Thuram : « Si on laisse passer cette situation… »
Thuram ne s’en cache pas. Il évoque un racisme inconscient de la part de certains dirigeants du football français. « Nous avons peut-être ici un reflet de la société, estime-t-il. Ce n’est pas étonnant que cela se passe dans le contexte actuel. Il est évident que dans les années 1980-90, on ne pouvait pas penser ainsi. Mais petit à petit, les vannes se sont ouvertes. Aujourd’hui, on va de plus en plus loin. La discrimination négative envers des enfants, est-ce imaginable ? Dans cette réunion, on voit apparaître la peur du nombre : ils deviennent trop nombreux, il faut qu’on fasse quelque chose ! Là encore, c’est de l’ordre de l’inconscient. Tous les mécanismes du racisme se ressemblent. »

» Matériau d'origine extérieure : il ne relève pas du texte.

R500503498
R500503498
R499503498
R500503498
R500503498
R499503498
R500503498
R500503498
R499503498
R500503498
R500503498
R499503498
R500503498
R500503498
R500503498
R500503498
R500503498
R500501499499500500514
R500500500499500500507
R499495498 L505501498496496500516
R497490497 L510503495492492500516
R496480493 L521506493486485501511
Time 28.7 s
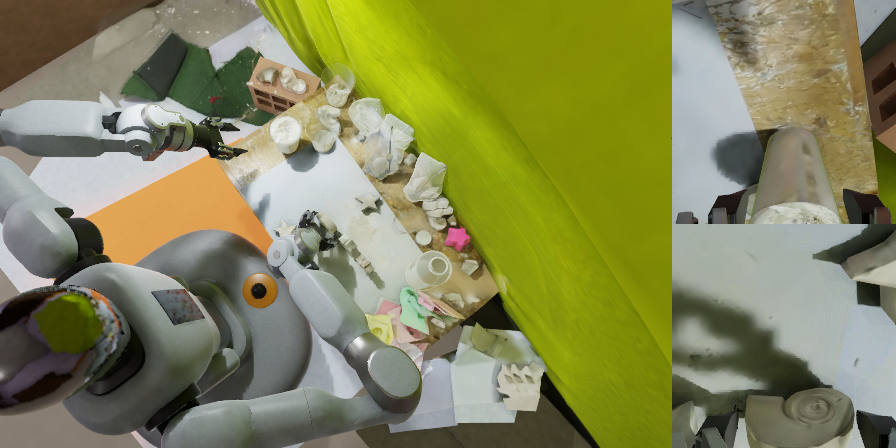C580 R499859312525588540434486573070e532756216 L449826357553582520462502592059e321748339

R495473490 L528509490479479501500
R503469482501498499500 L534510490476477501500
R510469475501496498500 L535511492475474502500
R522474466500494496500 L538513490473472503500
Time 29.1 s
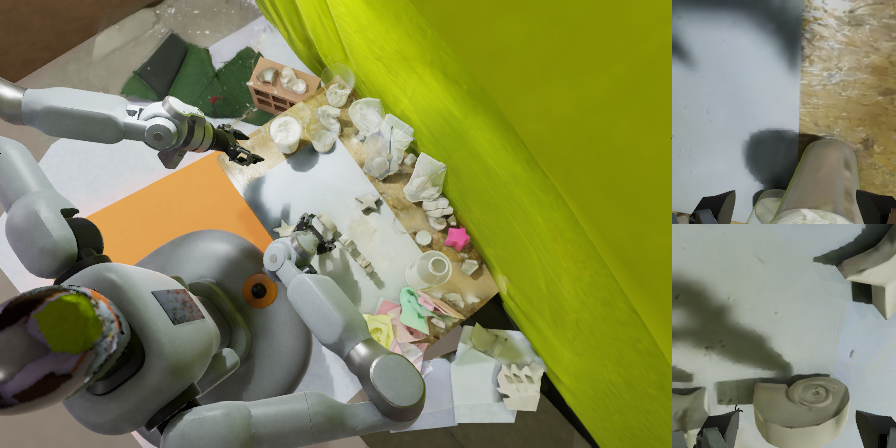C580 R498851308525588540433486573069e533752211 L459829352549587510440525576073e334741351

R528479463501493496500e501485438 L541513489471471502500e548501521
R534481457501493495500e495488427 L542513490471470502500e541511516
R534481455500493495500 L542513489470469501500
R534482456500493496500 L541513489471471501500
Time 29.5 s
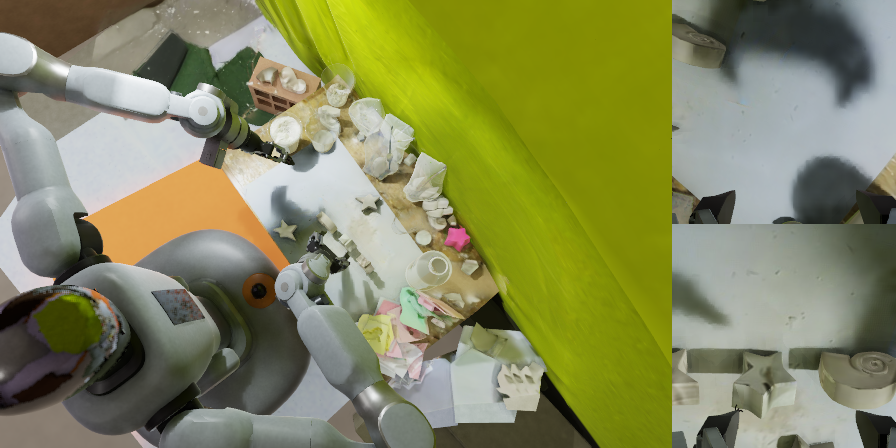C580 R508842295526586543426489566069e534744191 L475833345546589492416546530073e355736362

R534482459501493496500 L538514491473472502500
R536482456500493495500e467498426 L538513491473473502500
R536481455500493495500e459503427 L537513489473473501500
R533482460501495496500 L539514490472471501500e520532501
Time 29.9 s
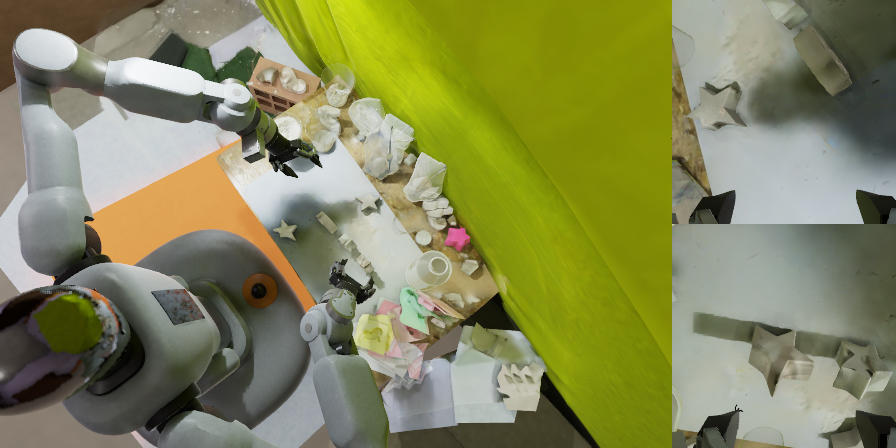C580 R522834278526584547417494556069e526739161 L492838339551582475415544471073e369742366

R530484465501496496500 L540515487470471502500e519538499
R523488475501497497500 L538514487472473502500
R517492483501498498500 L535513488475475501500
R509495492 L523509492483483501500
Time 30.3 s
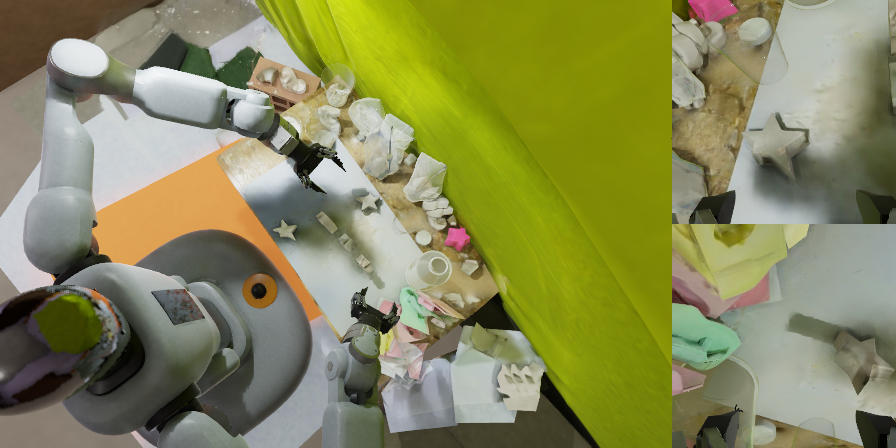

Selon Mediapart, Laurent Blanc a déploré que la formation française se limite « au même prototype de joueurs : grands, costauds, puissants », évoquant ainsi le nombre de « blacks » dans les centres de formation. « Cela ne me surprend pas, réagit Thuram. L’histoire du racisme est liée à cette conception : le noir, c’est le corps avant tout. Mais comme nous vivons dans une société qui, en règle générale, sépare le corps et l’esprit, cela devient : le noir est très fort physiquement, mais pas très intelligent. Beaucoup de personnes, et peu importe leur couleur de peau, pensent de façon inconsciente ou inavouée qu’il y a un lien entre pigmentation de peau et intellect. Les préjugés ont la vie longue. »
Blanc dans le même bateau
Au final, Thuram réclame des têtes. Et n’épargne pas celle de son ancien partenaire de la défense des champions du monde 1998. « Je suis lié à vie avec Laurent Blanc car il m’a offert le plus beau cadeau qu’un enfant puisse rêver, la coupe du monde. Mais qu’il soit d’accord pour que l’on puisse discriminer des enfants de 12 ans, est-ce acceptable ? Je suis d’accord avec ce que MM Duchaussoy, président de la FFF, Noël Le Graët, vice-président, que j’ai eus au téléphone, ou même… Laurent Blanc ont dit : il faut renvoyer les personnes qui ont tenu ces propos. Encore une fois, nous ne pouvons pas nous permettre d’être hypocrites. Si on laisse passer cette situation, imaginez le message que l’on renvoie à la société. On banalise quelque chose de grave. Mais je ne suis pas sûr que l’on va prendre cette décision. »
Thuram souhaite donc que François Blaquart, suspendu provisoirement par Chantal Jouanno, la ministre des Sports, ne soit pas la seule victime. « Laurent Blanc a dit lui-même : ’Si certains ont cautionné un projet avec des quotas, il faut les punir’ », a conclu le recordman des sélections en équipe de France.